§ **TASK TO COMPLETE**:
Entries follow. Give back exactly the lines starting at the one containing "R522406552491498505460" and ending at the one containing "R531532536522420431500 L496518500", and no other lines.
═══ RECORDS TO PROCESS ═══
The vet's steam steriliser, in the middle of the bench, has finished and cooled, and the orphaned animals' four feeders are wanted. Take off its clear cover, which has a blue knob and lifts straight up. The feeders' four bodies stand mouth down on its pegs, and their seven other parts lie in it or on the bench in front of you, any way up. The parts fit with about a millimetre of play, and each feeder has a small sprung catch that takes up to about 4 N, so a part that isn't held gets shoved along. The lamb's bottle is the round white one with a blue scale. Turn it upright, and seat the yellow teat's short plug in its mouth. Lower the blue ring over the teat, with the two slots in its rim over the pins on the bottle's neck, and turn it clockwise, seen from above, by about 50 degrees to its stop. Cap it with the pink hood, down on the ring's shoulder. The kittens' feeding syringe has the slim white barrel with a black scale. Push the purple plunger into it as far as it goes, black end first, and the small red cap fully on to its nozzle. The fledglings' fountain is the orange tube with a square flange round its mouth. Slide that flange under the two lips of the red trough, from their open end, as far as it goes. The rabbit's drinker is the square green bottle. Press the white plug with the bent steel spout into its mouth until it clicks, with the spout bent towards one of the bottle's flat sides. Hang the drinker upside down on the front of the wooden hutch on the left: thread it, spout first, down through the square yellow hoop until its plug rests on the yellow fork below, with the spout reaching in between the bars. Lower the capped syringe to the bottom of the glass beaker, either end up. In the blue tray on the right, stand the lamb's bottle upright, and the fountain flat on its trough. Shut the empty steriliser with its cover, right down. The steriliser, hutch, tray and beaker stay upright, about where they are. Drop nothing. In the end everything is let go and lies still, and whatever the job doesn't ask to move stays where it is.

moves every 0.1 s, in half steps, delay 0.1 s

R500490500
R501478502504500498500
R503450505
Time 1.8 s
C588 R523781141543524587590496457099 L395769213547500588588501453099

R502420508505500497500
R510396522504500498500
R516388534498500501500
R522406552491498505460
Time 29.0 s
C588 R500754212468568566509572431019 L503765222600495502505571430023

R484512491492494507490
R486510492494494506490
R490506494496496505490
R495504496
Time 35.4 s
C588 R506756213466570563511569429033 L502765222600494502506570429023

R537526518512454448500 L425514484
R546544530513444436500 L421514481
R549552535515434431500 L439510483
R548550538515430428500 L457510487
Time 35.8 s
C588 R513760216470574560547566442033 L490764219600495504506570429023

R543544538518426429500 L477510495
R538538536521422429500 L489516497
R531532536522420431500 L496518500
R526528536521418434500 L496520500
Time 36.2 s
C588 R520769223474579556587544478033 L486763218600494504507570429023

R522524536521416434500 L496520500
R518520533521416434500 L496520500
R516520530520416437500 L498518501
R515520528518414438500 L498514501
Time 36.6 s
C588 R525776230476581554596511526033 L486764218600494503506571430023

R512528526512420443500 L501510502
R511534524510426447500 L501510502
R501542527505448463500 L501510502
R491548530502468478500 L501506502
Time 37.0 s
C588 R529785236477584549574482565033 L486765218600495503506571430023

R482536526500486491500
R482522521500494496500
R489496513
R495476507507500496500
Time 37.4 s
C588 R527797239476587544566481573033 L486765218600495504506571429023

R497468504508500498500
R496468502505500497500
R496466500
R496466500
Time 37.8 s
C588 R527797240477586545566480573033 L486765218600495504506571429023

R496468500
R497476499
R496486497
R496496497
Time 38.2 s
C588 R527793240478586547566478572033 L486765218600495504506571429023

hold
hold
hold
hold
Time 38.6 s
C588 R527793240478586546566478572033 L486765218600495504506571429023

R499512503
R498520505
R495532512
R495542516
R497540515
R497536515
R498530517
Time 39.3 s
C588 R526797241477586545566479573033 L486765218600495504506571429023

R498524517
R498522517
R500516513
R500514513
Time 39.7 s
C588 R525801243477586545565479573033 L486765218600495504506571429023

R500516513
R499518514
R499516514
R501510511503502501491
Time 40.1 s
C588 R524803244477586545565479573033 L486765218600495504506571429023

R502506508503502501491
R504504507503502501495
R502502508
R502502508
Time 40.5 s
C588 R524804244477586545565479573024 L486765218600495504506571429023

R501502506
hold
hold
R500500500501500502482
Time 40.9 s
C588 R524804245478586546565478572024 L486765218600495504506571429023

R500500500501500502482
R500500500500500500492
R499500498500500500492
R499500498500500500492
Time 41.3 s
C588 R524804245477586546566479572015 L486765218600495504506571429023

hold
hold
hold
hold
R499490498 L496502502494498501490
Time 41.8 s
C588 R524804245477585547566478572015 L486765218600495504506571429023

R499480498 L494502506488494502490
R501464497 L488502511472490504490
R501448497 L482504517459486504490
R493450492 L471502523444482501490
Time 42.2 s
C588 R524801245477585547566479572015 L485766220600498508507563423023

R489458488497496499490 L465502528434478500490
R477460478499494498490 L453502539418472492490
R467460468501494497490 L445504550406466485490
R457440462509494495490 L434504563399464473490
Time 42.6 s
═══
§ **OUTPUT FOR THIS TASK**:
R522406552491498505460
Time 29.0 s
C588 R500754212468568566509572431019 L503765222600495502505571430023

R484512491492494507490
R486510492494494506490
R490506494496496505490
R495504496
Time 35.4 s
C588 R506756213466570563511569429033 L502765222600494502506570429023

R537526518512454448500 L425514484
R546544530513444436500 L421514481
R549552535515434431500 L439510483
R548550538515430428500 L457510487
Time 35.8 s
C588 R513760216470574560547566442033 L490764219600495504506570429023

R543544538518426429500 L477510495
R538538536521422429500 L489516497
R531532536522420431500 L496518500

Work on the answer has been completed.